The most over-used word in the antique trade is the word “rare”. It is so over used for common things that when an authentic rare item comes along, the word tends to lose its punch.
Ken Kelly as the curator of the worlds only Art Deco Lighting Museum , says “perhaps it will have a bit more validity than when used off-handedly by a normal dealer”. So now, “He” wants to use the word “rare”.
One of the brightest stars in our light museum is this particular light. We were lucky enough to have this one donated to the museum to help us raise funds for expansion. Okay, so what qualifies this as rare ? Well, in 42 years of collecting for the museum, we have purchased every single entity found and we only have three examples shown in the museum (a five light chandelier like this one, a three light and a sconce), and now this donation.
So…what is it ? Since it is not in any catalog or reference book that we have in our library, it needs to be attributed by the elements of its design & construction. We, probably better than most, are most able to do this.
This art deco chandelier we believe, is a presentation piece. It was probably given to outstanding dealers or wholesalers as a reward for achievement of great sales. Of course, it might also have been given to retiring executives of the company sort of like the gold watch reward. Like the quality of engraved Winchester rifles, it has an amount of detail very much above the norm for a production piece.
We believe it was made by Lincoln Manufacturing who were ONE of the biggest makers of slip shade lighting in America and even sold to Sears. We “know” Lincoln design and castings quite well having handled hundreds of their various products.
Attributes we recognize different from Virden or Markel or Acme or Frankenlite or Halcolite or Globe:
1: The fixture is aluminum…Lincoln Mnf was a aluminum foundry rather than cast iron or cast zinc, or even cast bronze.
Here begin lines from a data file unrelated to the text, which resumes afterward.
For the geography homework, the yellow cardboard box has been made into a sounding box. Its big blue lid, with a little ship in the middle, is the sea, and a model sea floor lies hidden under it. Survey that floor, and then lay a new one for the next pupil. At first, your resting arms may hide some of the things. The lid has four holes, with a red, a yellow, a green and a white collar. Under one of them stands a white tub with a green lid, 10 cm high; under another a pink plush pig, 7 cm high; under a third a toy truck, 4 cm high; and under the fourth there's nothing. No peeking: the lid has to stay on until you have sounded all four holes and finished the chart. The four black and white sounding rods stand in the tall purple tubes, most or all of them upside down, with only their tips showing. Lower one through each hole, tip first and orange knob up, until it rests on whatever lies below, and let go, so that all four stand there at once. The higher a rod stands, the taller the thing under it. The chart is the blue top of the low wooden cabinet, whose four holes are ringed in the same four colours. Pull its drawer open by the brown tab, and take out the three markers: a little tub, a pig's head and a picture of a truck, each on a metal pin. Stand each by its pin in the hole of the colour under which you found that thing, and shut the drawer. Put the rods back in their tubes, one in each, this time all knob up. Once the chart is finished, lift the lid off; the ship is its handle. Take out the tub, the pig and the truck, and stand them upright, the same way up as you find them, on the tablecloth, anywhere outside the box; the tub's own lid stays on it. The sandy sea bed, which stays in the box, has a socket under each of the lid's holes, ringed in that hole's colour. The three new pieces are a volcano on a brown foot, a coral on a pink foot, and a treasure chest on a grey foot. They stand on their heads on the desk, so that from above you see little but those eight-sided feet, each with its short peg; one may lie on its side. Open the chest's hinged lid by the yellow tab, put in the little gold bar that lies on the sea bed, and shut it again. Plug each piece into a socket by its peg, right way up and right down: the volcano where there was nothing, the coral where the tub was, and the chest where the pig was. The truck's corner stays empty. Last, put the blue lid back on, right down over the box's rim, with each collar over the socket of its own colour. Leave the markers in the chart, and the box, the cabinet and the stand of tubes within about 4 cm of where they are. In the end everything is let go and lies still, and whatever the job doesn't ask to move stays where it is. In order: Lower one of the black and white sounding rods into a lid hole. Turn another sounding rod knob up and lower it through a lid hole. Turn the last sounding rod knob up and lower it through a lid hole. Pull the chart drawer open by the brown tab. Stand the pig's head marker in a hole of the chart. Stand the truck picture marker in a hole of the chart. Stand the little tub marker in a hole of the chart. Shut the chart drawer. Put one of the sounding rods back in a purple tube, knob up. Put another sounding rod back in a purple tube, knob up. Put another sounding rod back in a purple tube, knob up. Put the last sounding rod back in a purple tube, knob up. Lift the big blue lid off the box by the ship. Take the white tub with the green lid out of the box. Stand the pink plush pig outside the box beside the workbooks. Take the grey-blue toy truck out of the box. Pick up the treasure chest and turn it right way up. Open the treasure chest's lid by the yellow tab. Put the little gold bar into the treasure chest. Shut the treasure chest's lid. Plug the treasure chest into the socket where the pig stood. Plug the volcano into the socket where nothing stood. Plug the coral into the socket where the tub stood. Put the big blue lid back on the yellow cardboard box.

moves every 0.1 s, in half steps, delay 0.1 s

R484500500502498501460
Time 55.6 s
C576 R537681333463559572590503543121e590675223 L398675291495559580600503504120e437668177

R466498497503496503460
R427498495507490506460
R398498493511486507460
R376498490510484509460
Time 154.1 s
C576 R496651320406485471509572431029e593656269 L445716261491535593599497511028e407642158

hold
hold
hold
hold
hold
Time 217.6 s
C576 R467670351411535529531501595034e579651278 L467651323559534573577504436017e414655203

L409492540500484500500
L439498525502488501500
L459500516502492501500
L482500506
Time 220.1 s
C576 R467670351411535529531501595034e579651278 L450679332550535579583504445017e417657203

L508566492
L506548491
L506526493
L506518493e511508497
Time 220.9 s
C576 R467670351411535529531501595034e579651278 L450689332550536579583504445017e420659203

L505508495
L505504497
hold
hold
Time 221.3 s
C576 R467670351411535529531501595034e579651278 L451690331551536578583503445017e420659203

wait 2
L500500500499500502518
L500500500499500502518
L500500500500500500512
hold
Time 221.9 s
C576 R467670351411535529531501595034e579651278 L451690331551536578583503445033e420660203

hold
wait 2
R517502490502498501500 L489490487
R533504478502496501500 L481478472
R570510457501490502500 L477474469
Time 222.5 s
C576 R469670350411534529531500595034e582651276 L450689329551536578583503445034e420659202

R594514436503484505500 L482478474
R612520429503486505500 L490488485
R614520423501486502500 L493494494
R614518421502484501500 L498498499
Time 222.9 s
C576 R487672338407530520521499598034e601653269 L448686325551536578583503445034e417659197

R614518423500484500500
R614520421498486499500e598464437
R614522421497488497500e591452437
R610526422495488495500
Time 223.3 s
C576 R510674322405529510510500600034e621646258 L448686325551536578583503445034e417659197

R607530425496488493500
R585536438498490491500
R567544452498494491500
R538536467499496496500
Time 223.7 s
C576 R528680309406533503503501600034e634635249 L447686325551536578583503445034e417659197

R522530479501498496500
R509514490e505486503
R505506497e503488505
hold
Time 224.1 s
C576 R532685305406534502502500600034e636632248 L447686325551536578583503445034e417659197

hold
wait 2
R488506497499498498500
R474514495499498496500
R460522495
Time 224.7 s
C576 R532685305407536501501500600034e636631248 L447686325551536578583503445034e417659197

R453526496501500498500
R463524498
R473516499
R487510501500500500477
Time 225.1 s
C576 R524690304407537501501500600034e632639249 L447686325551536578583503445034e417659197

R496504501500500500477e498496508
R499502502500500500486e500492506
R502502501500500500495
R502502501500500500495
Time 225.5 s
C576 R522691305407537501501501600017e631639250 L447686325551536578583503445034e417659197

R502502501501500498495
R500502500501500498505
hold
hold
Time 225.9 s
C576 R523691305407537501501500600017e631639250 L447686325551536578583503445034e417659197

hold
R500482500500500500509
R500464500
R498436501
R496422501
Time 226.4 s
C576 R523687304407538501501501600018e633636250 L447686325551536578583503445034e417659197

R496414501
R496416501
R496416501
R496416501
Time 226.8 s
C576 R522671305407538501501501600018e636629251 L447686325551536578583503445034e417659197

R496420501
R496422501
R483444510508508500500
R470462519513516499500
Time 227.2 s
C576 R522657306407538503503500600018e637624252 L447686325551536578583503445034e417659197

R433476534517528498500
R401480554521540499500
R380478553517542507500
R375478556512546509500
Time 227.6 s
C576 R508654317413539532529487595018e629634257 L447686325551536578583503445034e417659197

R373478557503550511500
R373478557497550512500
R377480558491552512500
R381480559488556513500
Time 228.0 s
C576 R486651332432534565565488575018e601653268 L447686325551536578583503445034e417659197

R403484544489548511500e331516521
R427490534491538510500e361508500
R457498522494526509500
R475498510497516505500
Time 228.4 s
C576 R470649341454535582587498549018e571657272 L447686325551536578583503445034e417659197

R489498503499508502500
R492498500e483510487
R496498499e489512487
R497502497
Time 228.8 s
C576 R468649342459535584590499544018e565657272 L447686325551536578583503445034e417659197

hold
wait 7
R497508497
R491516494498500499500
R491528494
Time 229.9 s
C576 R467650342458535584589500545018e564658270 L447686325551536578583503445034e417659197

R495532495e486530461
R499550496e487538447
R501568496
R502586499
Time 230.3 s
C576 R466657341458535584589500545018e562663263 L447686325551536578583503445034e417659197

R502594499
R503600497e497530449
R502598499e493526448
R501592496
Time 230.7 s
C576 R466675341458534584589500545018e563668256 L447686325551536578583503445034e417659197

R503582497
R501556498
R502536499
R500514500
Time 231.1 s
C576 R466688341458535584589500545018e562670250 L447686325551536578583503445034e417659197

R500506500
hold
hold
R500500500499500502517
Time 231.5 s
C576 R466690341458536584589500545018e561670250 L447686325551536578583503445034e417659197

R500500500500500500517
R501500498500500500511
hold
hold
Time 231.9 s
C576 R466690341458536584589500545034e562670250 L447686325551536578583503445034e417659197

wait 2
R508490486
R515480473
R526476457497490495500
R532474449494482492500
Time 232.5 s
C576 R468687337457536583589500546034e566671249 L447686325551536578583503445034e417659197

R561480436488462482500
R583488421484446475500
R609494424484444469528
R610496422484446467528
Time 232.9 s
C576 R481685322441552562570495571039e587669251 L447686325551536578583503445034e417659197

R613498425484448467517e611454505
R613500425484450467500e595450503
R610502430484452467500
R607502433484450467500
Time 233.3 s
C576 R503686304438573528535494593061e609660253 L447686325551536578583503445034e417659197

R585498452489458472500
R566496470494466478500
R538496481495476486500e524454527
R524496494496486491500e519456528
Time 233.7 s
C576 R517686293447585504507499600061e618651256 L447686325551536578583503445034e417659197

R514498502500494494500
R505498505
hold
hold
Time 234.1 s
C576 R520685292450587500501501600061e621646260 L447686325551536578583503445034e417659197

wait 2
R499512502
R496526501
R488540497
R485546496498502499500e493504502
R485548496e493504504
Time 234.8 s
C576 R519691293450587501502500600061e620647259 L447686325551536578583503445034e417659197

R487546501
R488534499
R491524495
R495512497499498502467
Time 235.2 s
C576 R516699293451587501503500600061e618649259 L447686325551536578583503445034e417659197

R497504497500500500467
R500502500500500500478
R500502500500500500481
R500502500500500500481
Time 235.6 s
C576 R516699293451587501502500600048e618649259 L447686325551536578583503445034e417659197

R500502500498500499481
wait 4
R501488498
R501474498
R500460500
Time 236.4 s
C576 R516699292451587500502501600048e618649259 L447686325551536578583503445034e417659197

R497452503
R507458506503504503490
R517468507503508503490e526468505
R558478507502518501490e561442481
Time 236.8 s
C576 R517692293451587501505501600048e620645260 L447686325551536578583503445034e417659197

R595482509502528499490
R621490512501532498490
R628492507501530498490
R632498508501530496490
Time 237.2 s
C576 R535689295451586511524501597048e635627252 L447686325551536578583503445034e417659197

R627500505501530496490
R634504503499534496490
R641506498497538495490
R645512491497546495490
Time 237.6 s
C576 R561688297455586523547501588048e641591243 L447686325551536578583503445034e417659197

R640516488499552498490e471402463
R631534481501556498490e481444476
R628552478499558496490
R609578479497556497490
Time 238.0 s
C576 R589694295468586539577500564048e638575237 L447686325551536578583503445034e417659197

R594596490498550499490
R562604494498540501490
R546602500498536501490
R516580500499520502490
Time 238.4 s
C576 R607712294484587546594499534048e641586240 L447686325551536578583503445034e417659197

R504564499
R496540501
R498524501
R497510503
2: The design motifs and shade holding panels are similar, mechanically, to Lincoln designs such as the Fleur-de-lis.
3: The color and reliefs are similar to Lincoln designs and you can almost feel the elements from their head designer in this piece. It does go that extra mile for great design.
4: Each casting is marked with a part number. Lincoln did this exclusively and other manufacturers did this VERY seldom.
5: Only Lincoln made two other lights where the shade could be used bulb side up..or..down. We are showing both these orientations in our pictures below.
The shades are just so fantastic. Heavy custard glass with deep reliefs. Can be used two ways depending on preferences.very minor roughness in keeping with the fixture’s age. Simply “wow” pieces of glass by themselves.
Measurements & Wiring: Totally re-wired with new sockets and wire. Ready to hang and we will supply all the necessary parts to do so easily. It is 31” tall. That large finial really adds to the height. If a longer drop (height) is desired, we can add a bit of extra chain. It has an 18” diameter.
An excellent price for this RARE slip shade presentation chandelier attributed to Lincoln Mnf., Circa 1935.